Monday, January 19, 2004

Our first snowman  

It's been snowing and getting very cold on Long Island recently, at least by my standards. Even the locals say that this is the worst winter since the 1930s, and one day we even reached a temperature lower than the area has experienced since 1911 (2° F, I think, which I assume is somewhere around -50° C). It is certainly the worst winter since 2000, the year my wife and I moved here.

Compared to other places in the world, even compared to other places in the United States, and even compared to other places in New York, that's not really all that cold. Anyone from Minnesota or North Dakota who's reading this right now is rolling their eyes and wishing they could be as warm as 2°. But I grew up in Texas, where we had a two-day-long ice storm every other year to break up the winter days that averaged about 60° (um, 18° C? I really don't know).

We moved here in September of 2000, expecting to see lots of snow simply because New York is "up north," and all the snow goes "up north." The weather didn't disappoint us, giving us at least three good snowfalls, none of which melted until March. Our neighbors told us it was an unusually cold and snowy winter, but we didn't mind.
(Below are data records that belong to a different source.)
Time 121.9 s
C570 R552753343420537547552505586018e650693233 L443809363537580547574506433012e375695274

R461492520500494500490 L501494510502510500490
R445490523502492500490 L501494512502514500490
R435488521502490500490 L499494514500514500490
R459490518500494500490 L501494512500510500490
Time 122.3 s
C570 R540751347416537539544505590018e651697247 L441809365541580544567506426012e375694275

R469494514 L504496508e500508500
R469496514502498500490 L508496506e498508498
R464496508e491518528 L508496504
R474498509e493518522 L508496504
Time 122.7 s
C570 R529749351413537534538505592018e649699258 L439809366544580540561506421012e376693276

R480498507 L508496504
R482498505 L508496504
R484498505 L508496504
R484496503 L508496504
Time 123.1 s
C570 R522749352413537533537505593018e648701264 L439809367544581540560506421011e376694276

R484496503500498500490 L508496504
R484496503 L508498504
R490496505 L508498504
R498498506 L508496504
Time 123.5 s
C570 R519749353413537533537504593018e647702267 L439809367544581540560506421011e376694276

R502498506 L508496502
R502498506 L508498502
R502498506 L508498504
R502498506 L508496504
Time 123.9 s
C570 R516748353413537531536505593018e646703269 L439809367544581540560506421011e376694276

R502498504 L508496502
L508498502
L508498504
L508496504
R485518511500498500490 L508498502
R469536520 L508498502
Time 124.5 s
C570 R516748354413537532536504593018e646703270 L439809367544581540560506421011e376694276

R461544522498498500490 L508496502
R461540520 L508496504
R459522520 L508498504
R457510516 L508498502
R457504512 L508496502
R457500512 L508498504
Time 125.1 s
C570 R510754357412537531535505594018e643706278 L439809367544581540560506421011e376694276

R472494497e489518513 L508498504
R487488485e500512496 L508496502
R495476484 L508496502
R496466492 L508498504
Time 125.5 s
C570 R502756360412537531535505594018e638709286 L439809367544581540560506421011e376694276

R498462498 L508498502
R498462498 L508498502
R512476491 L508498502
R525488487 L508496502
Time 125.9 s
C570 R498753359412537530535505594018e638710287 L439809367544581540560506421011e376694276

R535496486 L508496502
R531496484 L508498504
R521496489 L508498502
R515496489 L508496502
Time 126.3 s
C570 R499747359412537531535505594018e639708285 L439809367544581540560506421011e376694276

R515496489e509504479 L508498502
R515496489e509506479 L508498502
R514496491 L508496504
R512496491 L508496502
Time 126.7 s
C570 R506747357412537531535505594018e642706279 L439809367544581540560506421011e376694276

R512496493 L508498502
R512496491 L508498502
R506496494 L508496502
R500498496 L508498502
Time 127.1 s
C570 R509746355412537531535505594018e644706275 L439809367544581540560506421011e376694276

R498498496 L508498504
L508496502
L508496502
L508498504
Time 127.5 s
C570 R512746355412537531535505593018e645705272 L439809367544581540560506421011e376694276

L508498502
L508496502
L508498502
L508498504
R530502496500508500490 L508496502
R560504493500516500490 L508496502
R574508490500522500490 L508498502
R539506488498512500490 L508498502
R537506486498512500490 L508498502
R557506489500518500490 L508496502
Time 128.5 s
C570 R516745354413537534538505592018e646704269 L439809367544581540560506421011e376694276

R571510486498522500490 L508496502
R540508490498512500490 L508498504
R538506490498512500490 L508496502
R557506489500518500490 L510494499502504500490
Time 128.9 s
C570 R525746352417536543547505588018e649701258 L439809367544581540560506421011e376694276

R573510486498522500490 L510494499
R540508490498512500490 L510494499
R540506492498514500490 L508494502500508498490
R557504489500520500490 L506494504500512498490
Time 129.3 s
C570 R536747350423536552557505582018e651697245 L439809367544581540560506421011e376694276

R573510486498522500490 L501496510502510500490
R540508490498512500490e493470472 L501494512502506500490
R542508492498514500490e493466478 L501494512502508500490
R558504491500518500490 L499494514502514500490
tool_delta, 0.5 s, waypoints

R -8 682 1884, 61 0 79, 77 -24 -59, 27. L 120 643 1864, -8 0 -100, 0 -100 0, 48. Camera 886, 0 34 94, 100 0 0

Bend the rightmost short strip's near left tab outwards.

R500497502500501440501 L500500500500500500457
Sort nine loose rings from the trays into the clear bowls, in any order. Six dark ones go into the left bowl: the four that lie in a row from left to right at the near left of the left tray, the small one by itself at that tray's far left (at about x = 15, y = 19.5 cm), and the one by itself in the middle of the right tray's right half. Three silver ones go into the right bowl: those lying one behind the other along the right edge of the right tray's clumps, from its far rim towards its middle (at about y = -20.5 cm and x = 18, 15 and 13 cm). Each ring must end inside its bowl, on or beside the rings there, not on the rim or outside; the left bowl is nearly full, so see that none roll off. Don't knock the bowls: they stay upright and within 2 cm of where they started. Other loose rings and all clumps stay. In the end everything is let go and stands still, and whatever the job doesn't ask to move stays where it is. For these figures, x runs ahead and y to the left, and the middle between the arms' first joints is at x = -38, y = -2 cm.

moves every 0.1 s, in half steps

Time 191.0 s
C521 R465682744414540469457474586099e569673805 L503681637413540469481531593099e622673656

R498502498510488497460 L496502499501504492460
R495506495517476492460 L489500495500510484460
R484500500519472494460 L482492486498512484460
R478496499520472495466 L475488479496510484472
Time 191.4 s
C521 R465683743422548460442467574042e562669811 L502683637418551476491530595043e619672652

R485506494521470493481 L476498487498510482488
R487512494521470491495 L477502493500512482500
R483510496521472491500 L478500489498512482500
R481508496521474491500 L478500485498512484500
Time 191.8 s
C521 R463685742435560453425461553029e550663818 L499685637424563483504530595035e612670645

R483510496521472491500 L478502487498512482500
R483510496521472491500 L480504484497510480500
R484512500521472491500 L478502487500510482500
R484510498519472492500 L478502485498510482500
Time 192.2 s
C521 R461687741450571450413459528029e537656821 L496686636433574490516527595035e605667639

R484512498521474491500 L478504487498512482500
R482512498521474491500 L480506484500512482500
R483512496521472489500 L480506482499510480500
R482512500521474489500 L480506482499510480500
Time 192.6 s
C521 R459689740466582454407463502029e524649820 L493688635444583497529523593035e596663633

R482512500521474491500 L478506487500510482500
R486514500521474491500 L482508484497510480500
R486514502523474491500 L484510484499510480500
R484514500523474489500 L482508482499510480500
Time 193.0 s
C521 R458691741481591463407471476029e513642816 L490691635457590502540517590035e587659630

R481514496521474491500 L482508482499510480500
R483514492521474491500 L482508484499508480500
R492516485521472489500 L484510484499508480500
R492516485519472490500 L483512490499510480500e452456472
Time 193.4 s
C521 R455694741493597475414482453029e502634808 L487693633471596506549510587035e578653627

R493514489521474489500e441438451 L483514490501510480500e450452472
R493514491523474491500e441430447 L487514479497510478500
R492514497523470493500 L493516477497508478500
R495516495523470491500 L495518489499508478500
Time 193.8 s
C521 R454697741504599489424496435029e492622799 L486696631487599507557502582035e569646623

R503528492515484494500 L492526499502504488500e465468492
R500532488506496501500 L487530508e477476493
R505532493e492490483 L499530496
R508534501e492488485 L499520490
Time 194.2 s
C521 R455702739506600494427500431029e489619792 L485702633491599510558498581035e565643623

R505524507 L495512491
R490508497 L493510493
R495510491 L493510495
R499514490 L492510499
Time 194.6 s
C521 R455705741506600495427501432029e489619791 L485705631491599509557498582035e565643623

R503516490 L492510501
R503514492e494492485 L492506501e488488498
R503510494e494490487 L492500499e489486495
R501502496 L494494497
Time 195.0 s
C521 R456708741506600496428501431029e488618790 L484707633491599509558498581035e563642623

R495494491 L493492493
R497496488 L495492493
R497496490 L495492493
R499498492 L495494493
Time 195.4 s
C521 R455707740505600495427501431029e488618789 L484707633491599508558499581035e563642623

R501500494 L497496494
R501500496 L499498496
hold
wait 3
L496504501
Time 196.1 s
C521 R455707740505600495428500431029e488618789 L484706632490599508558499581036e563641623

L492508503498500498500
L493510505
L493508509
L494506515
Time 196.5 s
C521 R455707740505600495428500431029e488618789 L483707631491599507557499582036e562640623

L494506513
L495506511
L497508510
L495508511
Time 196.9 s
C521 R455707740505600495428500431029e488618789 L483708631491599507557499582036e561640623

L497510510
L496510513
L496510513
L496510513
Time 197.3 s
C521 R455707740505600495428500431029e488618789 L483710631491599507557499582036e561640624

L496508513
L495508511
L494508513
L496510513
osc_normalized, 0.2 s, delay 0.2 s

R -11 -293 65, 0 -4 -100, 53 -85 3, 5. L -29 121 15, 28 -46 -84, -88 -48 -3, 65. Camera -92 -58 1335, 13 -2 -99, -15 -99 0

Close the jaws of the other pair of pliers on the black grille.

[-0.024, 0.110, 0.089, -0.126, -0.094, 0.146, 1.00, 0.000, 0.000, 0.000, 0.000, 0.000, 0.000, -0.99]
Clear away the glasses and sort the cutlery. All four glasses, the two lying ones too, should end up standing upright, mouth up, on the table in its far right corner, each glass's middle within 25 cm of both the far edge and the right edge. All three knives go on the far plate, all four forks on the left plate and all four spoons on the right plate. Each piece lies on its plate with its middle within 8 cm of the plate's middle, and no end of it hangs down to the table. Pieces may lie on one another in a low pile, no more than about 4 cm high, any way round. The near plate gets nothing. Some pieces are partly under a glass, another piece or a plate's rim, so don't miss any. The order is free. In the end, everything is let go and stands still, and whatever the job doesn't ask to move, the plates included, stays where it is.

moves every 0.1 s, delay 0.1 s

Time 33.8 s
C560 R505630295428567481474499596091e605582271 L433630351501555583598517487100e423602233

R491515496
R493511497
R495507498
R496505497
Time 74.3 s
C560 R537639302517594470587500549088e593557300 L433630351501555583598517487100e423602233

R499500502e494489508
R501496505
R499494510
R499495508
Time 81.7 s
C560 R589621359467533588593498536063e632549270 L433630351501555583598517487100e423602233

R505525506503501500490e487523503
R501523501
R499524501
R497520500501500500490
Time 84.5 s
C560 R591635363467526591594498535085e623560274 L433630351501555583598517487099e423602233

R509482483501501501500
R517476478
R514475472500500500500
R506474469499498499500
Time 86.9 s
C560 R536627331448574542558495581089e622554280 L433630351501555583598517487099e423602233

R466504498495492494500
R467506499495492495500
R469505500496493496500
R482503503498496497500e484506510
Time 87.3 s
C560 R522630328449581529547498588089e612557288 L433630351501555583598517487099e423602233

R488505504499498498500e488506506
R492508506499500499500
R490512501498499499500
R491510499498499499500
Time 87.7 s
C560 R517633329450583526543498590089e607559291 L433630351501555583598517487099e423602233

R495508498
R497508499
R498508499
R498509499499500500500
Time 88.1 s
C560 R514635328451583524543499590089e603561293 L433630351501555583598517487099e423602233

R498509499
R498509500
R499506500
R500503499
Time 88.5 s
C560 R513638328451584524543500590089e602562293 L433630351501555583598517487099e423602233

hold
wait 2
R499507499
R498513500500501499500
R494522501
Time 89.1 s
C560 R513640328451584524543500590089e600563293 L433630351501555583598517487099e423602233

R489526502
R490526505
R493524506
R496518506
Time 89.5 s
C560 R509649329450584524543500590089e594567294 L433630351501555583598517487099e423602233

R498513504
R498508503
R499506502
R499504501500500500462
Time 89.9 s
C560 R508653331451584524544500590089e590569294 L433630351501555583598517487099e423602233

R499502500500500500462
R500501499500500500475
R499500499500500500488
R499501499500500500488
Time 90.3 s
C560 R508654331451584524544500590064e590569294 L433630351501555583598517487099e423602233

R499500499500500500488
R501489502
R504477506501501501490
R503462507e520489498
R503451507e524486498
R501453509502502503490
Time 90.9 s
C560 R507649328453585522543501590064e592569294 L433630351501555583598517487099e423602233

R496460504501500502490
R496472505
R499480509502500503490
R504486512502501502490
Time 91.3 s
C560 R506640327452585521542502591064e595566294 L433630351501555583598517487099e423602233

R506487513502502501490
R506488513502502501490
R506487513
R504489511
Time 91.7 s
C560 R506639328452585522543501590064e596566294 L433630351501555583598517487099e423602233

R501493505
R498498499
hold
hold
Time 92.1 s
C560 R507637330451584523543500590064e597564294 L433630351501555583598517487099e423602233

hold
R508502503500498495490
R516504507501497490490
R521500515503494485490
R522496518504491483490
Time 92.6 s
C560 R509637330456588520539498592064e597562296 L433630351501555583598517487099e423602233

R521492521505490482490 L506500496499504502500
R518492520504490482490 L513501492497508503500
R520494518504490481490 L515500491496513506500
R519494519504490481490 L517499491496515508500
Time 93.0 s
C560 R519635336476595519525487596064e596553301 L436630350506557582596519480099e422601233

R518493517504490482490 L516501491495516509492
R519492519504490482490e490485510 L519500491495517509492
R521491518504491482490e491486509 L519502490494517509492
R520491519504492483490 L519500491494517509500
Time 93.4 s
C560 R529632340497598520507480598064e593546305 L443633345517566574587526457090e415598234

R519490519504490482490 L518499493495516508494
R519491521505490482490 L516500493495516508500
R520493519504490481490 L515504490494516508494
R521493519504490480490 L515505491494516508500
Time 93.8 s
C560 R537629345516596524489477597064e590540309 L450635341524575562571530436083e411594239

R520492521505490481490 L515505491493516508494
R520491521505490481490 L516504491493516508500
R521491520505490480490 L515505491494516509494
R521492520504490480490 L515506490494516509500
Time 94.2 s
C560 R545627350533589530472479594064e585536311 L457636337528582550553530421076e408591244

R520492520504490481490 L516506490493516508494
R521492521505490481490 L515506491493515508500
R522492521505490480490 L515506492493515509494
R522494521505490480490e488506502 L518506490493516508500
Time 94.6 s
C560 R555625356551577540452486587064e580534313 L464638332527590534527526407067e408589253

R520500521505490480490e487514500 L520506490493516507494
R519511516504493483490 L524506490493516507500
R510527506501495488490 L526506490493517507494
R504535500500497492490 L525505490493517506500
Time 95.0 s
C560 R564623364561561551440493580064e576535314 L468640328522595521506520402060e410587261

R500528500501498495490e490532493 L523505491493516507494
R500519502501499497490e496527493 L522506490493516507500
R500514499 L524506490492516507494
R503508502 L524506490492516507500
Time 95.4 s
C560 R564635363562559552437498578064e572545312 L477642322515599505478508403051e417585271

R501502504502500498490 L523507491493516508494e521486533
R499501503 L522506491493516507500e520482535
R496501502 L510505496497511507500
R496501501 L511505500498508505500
We just enjoyed it.

One lightly snowy day, we trekked down to a nearby park and built a snowman. Mrs. Happy was 26 years old at the time, and it was the first snowman she built since she was six years old. It was the first I had been able to build since my junior year in high school. While other people were cursing the slippery roads, worrying about the cost of heating fuel, and grumblingly shoveling their driveways and sidewalks, we were playing like a couple of kids, wrestling in the snow, throwing snowballs at each other, and fashioning a make-believe person out of a few million snowflakes, a couple of twigs, some buttons, a scarf, and a carrot. Some people hate snow, and some love it. We love it.